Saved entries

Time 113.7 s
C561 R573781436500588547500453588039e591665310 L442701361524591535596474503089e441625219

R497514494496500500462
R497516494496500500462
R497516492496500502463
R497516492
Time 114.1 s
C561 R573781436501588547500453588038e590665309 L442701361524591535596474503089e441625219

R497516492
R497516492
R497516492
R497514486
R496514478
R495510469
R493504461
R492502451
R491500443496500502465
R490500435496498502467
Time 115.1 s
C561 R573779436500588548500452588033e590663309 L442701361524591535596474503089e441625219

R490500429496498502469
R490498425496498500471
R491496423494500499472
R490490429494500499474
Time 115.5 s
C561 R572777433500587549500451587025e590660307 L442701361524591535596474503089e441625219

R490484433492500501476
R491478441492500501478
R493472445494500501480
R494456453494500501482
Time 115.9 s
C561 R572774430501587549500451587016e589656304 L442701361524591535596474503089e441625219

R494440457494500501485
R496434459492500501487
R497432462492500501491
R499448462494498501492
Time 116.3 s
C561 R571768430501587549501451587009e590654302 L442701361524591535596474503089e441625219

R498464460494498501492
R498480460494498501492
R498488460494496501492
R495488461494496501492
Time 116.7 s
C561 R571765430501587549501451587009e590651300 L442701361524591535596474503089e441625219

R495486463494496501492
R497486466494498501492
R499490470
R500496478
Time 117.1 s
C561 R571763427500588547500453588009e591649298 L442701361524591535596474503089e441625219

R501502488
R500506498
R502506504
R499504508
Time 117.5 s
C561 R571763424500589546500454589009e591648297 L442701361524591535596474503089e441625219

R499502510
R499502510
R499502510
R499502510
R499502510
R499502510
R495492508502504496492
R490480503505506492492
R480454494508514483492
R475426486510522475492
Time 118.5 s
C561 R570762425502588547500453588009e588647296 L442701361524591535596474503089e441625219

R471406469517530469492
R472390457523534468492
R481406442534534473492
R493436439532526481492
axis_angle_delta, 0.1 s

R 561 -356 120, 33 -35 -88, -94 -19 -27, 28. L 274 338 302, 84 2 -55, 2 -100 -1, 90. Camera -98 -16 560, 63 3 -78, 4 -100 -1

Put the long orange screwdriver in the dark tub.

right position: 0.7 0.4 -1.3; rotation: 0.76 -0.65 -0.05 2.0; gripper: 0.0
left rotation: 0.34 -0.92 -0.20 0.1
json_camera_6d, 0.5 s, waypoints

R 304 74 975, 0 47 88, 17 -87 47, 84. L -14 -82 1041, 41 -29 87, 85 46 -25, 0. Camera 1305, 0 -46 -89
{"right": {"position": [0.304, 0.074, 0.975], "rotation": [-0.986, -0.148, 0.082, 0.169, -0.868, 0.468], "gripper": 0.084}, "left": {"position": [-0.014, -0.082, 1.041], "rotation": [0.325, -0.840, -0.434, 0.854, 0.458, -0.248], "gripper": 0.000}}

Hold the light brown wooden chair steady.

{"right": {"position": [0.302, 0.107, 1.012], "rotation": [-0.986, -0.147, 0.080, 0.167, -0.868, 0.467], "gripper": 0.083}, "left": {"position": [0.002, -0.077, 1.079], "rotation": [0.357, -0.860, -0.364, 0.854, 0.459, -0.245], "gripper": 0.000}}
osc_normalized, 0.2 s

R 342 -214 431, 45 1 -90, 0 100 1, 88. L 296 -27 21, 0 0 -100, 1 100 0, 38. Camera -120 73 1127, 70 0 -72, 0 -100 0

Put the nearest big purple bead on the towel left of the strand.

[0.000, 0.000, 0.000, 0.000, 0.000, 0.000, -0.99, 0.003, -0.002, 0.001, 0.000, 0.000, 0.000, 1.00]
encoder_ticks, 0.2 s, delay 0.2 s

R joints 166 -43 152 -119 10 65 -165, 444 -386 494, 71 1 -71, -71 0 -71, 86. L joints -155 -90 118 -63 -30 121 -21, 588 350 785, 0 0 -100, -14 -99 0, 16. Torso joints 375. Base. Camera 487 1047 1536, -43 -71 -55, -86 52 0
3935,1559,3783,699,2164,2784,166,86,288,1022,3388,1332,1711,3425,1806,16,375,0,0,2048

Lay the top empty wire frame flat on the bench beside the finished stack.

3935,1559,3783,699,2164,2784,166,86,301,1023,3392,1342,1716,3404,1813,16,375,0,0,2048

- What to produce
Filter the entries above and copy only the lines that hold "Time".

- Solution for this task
Time 113.7 s
Time 114.1 s
Time 115.1 s
Time 115.5 s
Time 115.9 s
Time 116.3 s
Time 116.7 s
Time 117.1 s
Time 117.5 s
Time 118.5 s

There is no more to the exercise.